You’ve heard it, I’ve done it. No, I’m not advocating for dishonesty, or faking people out about what you can and can’t do on the job.

What I mean is that if you are confident you can figure it out, and that part matters, be clever about it. Telling an outright lie, saying that you have skills you actually don’t, is not the game in my humble opinion. Presenting your confidence to the world, without dishonesty but with integrity and honesty is better.

This is from personal experience. In advertising courses in college, which was my minor, we learned to do things from the basic levels of design, not by using computers to help us. They weren’t around yet. We were designers, artists, sculptures and just learning all of the available tools and ways to get a job done. At that time, computers were not the way. And in general you are taught if you don’t know something, go figure it out. Simple.

Then out in the “real world” as I began looking for work, and computers were beginning to surface with Quark Xpress, Pagemaker, Freehand, Photoshop and others, if I wanted to get a logo or brochure done, I went to Kinko’s, rented their computers with the new software on it, figured out how to use it and did my design projects that way. My boss didn’t know how it got done, exactly, but it did get done and that was what mattered.

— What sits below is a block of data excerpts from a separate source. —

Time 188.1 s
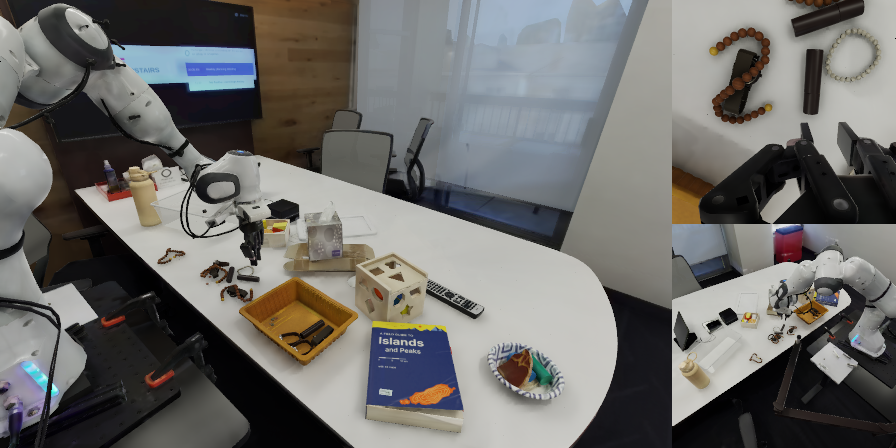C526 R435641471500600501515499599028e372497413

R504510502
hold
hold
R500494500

Eventually in the 90s in Pittsburgh while freelancing and working at Mac temp agencies when that was a thing, and when new software came out, a few times I didn’t know how to use it, but neither did the others there. When they asked if I knew how to work in some kind of new software, I didn’t say “yes” when I really didn’t, I said “I’ll figure it out.”

Not even “no.” Just that I’ll figure it out. You do need to have actual skills and get things done. Even if it’s on your own. Customers also just want to know things will get done, confidently.

Watch others who know. Learn from your own mistakes, don’t cover them up, just FIX THEM. Treat everyone with respect.

People can get caught up in the blame game, and on the surface it might seem to work. Mistakes get made, we’re human. Not having an answer, also human. Being honest about both, makes a better human. In my humble opinion.

This along with a few other minor tidbits, like the ability to listen, and hear people rather than project our own insecurities onto the process, open up our minds to learn, and use time properly and to organize all of this; becomes the straightest line to successfully finishing things, making the deadlines and accomplishing goals.